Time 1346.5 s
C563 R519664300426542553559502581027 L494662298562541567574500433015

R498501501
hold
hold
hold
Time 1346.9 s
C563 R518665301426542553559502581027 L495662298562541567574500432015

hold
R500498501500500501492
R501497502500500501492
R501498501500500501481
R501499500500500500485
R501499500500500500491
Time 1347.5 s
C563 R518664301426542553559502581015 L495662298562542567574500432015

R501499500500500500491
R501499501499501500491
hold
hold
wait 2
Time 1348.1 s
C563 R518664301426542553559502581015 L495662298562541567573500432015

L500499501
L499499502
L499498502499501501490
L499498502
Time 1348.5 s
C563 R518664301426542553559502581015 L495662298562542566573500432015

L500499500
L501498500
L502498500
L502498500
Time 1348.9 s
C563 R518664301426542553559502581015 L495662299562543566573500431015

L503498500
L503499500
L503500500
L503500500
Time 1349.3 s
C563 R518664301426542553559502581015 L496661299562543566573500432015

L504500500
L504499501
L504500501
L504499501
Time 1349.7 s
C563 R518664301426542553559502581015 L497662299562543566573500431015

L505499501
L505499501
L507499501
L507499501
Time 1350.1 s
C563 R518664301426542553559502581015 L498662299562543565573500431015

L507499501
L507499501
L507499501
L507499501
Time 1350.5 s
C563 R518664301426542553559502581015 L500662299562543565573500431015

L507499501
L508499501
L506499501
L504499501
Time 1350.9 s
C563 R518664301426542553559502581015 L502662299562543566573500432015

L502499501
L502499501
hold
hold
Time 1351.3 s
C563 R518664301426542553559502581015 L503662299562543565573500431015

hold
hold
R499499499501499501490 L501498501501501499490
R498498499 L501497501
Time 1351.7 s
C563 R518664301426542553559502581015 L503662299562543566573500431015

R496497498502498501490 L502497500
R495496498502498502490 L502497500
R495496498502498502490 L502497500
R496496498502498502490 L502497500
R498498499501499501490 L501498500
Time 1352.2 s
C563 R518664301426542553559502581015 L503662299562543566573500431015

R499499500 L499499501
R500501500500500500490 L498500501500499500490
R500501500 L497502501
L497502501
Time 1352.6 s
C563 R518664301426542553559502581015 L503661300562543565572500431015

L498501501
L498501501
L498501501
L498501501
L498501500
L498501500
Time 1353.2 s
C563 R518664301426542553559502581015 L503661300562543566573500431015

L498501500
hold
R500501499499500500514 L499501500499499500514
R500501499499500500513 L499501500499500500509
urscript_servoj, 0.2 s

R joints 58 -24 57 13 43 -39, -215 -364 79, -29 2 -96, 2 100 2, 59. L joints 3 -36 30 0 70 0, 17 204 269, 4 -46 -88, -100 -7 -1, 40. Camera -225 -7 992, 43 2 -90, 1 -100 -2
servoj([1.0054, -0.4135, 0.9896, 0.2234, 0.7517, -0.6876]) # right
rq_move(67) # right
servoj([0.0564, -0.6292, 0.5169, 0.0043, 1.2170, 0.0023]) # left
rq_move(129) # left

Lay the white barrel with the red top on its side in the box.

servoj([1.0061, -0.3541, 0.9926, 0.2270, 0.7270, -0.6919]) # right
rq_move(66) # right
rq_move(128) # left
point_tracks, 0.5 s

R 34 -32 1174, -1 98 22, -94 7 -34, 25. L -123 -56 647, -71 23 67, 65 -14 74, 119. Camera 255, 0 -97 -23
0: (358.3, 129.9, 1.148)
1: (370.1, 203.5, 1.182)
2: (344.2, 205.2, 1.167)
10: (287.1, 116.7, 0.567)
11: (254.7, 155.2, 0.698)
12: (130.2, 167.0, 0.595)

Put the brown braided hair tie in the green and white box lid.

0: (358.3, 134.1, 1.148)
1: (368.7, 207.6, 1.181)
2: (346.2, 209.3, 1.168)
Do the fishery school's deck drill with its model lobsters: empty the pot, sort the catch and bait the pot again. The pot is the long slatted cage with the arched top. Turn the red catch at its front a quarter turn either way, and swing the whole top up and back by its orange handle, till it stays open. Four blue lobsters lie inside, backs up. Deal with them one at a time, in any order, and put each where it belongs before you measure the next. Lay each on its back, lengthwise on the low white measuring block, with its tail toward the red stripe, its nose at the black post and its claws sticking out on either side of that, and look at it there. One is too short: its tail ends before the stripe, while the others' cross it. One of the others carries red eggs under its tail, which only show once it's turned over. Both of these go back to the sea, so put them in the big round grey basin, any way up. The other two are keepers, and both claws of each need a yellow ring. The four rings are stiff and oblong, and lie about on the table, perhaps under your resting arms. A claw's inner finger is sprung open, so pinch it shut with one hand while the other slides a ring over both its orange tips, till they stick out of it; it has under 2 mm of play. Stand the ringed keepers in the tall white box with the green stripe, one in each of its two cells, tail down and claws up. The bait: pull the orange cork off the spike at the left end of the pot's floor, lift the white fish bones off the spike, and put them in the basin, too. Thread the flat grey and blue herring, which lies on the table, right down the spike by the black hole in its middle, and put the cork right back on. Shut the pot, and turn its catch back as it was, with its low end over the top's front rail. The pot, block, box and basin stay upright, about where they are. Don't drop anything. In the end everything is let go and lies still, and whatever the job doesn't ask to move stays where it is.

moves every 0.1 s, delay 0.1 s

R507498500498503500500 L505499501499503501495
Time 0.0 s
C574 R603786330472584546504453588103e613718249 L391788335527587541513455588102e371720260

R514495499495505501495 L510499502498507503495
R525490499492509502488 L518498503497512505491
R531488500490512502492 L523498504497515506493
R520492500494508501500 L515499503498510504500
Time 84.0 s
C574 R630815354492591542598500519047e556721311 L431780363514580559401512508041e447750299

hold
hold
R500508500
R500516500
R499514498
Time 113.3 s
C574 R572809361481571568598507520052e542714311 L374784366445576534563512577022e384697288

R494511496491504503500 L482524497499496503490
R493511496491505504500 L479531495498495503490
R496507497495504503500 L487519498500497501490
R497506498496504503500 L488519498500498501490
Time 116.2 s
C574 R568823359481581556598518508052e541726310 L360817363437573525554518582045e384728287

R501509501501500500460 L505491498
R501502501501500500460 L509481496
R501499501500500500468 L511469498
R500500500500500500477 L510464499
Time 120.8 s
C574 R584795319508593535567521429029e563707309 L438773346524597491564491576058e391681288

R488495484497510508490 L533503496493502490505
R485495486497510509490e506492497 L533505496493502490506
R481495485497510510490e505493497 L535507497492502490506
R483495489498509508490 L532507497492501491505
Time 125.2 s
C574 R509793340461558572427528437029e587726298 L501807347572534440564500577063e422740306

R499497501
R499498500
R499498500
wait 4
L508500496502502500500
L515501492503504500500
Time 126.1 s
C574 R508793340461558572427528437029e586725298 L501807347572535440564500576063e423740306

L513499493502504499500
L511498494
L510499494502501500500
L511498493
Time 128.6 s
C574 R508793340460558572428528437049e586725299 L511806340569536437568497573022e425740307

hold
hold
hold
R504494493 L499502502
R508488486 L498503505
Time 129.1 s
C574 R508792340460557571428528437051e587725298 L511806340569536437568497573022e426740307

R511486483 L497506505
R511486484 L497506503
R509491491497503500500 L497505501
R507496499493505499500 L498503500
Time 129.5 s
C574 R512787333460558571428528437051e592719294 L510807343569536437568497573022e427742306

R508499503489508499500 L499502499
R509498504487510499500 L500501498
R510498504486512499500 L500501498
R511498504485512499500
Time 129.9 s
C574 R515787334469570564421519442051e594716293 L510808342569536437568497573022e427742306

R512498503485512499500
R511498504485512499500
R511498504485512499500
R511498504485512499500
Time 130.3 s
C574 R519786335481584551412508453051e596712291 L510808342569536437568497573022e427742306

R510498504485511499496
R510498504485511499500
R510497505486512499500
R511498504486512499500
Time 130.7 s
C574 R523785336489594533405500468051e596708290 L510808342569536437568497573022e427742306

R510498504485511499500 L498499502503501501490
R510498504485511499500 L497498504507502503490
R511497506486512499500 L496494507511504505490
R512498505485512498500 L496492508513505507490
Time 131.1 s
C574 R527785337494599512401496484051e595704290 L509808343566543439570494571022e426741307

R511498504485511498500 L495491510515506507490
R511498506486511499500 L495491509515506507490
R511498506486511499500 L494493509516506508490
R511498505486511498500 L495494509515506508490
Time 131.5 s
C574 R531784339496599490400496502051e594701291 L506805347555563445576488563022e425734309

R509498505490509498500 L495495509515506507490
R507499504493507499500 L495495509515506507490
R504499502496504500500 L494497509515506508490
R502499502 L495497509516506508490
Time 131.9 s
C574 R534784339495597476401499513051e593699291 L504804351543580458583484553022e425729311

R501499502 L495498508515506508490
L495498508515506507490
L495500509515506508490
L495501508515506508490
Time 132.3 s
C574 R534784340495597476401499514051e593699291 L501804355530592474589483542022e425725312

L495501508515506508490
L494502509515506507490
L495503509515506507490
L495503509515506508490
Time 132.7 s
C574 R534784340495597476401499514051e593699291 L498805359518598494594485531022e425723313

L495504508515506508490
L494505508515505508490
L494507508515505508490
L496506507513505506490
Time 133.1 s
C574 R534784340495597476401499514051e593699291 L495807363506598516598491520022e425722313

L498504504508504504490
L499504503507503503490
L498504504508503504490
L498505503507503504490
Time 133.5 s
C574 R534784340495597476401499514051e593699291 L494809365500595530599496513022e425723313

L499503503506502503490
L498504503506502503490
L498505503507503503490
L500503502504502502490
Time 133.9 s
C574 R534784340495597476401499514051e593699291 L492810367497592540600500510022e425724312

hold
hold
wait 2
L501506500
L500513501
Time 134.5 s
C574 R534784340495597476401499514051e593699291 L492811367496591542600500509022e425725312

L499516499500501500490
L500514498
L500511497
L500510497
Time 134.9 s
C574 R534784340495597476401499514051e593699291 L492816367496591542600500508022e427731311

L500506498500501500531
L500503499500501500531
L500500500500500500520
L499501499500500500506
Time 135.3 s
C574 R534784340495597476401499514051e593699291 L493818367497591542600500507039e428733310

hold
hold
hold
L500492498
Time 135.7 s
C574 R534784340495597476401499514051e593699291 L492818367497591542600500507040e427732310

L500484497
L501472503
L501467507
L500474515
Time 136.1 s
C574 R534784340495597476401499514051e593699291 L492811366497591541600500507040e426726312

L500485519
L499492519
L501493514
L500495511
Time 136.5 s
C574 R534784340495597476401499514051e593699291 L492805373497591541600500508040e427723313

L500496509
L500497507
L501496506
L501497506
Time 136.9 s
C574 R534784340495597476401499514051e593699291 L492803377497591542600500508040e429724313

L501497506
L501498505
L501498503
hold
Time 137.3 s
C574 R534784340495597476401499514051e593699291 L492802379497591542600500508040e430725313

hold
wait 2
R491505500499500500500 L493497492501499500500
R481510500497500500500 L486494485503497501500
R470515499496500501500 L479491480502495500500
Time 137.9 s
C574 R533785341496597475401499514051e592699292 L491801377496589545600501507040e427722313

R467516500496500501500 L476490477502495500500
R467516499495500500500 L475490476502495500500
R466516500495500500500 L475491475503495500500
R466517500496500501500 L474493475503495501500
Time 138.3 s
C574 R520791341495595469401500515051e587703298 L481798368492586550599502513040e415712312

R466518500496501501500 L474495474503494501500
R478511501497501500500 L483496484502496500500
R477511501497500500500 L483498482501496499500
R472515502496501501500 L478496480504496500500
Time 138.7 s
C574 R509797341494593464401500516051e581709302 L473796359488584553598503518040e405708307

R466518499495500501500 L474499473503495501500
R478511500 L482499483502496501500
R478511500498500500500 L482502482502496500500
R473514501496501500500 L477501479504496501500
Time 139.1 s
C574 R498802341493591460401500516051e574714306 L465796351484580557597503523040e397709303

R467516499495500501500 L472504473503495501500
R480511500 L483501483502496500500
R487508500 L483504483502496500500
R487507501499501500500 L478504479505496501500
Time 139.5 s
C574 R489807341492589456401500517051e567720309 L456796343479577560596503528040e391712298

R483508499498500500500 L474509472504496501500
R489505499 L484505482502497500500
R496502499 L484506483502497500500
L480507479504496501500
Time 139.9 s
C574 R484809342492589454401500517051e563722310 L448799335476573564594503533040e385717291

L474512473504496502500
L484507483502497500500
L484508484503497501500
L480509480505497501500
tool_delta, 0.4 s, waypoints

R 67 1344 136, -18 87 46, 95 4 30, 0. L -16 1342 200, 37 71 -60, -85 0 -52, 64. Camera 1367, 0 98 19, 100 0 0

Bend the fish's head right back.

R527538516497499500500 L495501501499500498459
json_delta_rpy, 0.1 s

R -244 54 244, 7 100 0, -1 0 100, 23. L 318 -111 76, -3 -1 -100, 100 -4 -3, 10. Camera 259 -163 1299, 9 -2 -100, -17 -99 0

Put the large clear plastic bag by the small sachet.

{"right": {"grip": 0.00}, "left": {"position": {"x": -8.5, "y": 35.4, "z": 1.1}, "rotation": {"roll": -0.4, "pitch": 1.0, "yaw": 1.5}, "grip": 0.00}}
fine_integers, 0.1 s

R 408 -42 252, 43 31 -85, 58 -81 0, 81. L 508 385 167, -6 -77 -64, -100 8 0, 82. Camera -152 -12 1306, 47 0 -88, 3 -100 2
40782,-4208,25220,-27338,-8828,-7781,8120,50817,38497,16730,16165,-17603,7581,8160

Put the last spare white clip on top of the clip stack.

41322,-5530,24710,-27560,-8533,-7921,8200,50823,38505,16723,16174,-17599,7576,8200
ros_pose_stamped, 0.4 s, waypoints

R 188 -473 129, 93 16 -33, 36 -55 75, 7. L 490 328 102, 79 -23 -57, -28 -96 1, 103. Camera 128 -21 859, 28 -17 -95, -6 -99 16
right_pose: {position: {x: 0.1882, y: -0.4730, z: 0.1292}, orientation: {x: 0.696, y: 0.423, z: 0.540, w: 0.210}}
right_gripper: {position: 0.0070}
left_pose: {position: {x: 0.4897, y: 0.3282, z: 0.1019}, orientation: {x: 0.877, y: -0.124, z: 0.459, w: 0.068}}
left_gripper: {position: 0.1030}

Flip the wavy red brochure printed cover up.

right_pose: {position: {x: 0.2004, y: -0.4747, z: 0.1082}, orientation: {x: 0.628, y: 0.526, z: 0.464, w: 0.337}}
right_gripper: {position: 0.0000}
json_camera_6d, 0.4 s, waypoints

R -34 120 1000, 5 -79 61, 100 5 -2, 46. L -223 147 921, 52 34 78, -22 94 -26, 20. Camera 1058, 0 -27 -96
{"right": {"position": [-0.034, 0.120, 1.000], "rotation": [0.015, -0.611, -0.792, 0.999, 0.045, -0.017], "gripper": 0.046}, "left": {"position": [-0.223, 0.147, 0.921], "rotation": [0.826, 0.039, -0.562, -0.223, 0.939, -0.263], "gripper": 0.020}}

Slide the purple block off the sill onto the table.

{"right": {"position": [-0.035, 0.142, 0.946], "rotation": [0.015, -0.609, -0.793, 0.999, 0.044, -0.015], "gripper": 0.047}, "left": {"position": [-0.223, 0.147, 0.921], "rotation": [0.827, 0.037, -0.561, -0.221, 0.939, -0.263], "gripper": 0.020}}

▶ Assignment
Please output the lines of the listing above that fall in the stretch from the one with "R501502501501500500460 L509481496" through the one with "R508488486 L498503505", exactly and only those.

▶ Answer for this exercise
R501502501501500500460 L509481496
R501499501500500500468 L511469498
R500500500500500500477 L510464499
Time 120.8 s
C574 R584795319508593535567521429029e563707309 L438773346524597491564491576058e391681288

R488495484497510508490 L533503496493502490505
R485495486497510509490e506492497 L533505496493502490506
R481495485497510510490e505493497 L535507497492502490506
R483495489498509508490 L532507497492501491505
Time 125.2 s
C574 R509793340461558572427528437029e587726298 L501807347572534440564500577063e422740306

R499497501
R499498500
R499498500
wait 4
L508500496502502500500
L515501492503504500500
Time 126.1 s
C574 R508793340461558572427528437029e586725298 L501807347572535440564500576063e423740306

L513499493502504499500
L511498494
L510499494502501500500
L511498493
Time 128.6 s
C574 R508793340460558572428528437049e586725299 L511806340569536437568497573022e425740307

hold
hold
hold
R504494493 L499502502
R508488486 L498503505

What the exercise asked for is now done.